Headline.co.id, Belitung ~ Polda Kepulauan Bangka Belitung telah menyelesaikan penyidikan kasus pengoplosan gas elpiji bersubsidi dan menyerahkan dua tersangka ke Kejaksaan Tinggi Bangka Belitung. Kedua tersangka, yang berinisial JA alias Cak Din (53) dan AN alias Doni (47), dilimpahkan setelah berkas perkara dinyatakan lengkap atau P21. Kombes Pol. Fauzan Sukmawansyah, Kabid Humas Polda Bangka Belitung, mengonfirmasi bahwa pelimpahan tahap II dilakukan pada Senin (5/1).

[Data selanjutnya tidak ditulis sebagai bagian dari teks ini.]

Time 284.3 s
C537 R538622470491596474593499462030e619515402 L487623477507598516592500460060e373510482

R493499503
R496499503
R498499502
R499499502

Selain kedua tersangka, penyidik Subdit I Indagsi Ditreskrimsus Polda Babel juga menyerahkan barang bukti kepada Jaksa Penuntut Umum. Barang bukti tersebut meliputi dua unit mobil, ratusan tabung gas elpiji subsidi dan non-subsidi, serta peralatan yang digunakan untuk pengoplosan gas. Fauzan menjelaskan bahwa pelimpahan ini merupakan bagian dari proses hukum yang diharapkan segera berlanjut ke pengadilan agar para tersangka dapat mempertanggungjawabkan perbuatannya.

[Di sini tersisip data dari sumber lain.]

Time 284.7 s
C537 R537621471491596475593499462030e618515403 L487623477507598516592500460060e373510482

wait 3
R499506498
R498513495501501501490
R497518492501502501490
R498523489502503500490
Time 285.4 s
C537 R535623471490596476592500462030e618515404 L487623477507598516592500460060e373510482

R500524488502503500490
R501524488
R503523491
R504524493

Kasus ini terungkap setelah praktik pengoplosan gas elpiji subsidi ukuran tiga kilogram ke tabung non-subsidi ukuran 5,5 kilogram dan 12 kilogram ditemukan di sebuah gudang di Desa Terak, Kabupaten Bangka Tengah, pada awal November 2025. Dalam pengungkapan tersebut, polisi menyita dua unit kendaraan dan ratusan tabung gas elpiji berbagai ukuran serta alat penyuntikan pemindahan isi tabung gas, dan menetapkan dua orang sebagai tersangka.

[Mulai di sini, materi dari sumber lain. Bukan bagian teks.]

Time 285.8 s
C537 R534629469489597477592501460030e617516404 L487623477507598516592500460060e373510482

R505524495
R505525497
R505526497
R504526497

Fauzan menegaskan bahwa tindakan ini menunjukkan komitmen Kapolda Bangka Belitung Irjen Pol Viktor Sihombing dalam memberantas praktik ilegal pengoplosan gas elpiji bersubsidi yang merugikan masyarakat. “Kapolda memerintahkan jajarannya untuk menindaklanjuti setiap keluhan masyarakat, terutama terkait kelangkaan elpiji bersubsidi,” ujarnya.